Real-Time Maude Tool Research Articles

Adaptive-Step-Size Numerical Methods in Rewriting-Logic-Based Formal Analysis of Interacting Hybrid Systems

This paper focuses on the formal modeling, simulation, and analysis of interacting hybrid systems that influence each otherʼs continuous behaviors. We define in the rewriting-logic-based Real-Time Maude tool a method for the numerical approximation of the continuous dynamics specified by ordinary differential equations. We adapt the Runge-Kutta-Fehlberg 4/5 method to define an adaptive-step-size technique that allows a more accurate approximation with less computational effort than fixed-step-size techniques. We also present experimental results for two thermal systems using different error tolerances.

A Guide to Extending Full Maude Illustrated with the Implementation of Real-Time Maude

The goal of this paper is to serve as a practical guide for implementing extensions of Maude by giving an overview of how the Real-Time Maude tool has been developed by extending the implementation of Full Maude. After giving a high-level summary of the key functionality and structure of the implementation of Full Maude, we describe the implementation of the Real-Time Maude language and tool. This extension includes key issues such as adding new kinds of modules, rules, and commands; as well as the need to store additional information in the persistent state of the execution environment.

Specification and analysis of the AER/NCA active network protocol suite in Real-Time Maude

This paper describes the application of the Real-Time Maude tool and the Maude formal methodology to the specification and analysis of the AER/NCA suite of active network multicast protocol components. Because of the time-sensitive and resource-sensitive behavior, the presence of probabilistic algorithms, and the composability of its components, AER/NCA poses challenging new problems for its formal specification and analysis. Real-Time Maude is a natural extension of the Maude rewriting logic language and tool for the specification and analysis of real-time object-based distributed systems.

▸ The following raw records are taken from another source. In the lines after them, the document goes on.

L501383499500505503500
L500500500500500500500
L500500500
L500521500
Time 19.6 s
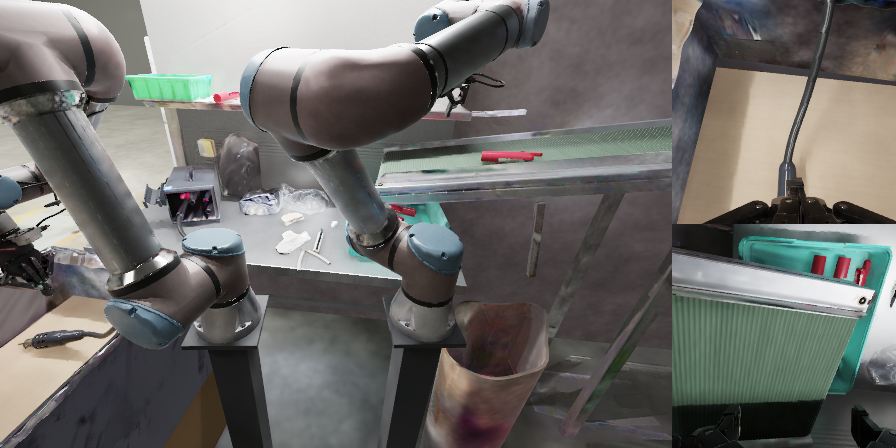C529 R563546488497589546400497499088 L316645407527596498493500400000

It supports a wide spectrum of formal methods, including: executable specification; symbolic simulation; breadth-first search for failures of safety properties in infinite-state systems; and linear temporal logic model checking of time-bounded temporal logic formulas. These methods complement those offered by network simulators on the one hand, and timed-automaton-based tools and general-purpose theorem provers on the other. Our experience shows that Real-Time Maude is well-suited to meet the AER/NCA modeling challenges, and that its methods have proved effective in uncovering subtle and important errors in the informal use case specification.

Real-Time Maude: A Tool for Simulating and Analyzing Real-Time and Hybrid Systems

Rewriting logic can be used to specify a wide range of real-time and hybrid systems under a variety of time models, including discrete and dense time models. The Real-Time Maude tool, built on top of the Maude rewriting logic language, supports specification of real-time and hybrid systems in timed modules and timed object-oriented modules, which are transformed into equivalent Maude modules. The tool then supports execution of such specifications in several rewrite modes, corresponding to different criteria for advancing time. Besides system simulation by default execution in a given rewrite mode, the tool has a library of execution strategies and commands that can search all the possible computations from an initial state, within given rewrite mode and search bounds, to partially model check desired properties, including properties expressible in a class of linear time timed temporal logic formulas. The paper discusses the tool's theoretical basis, its specification language, and its library of evaluation and search strategies. The user can add new formal analysis strategies to the library, as illustrated by a scheduling case study. We also summarize our experience with applications and our future plans.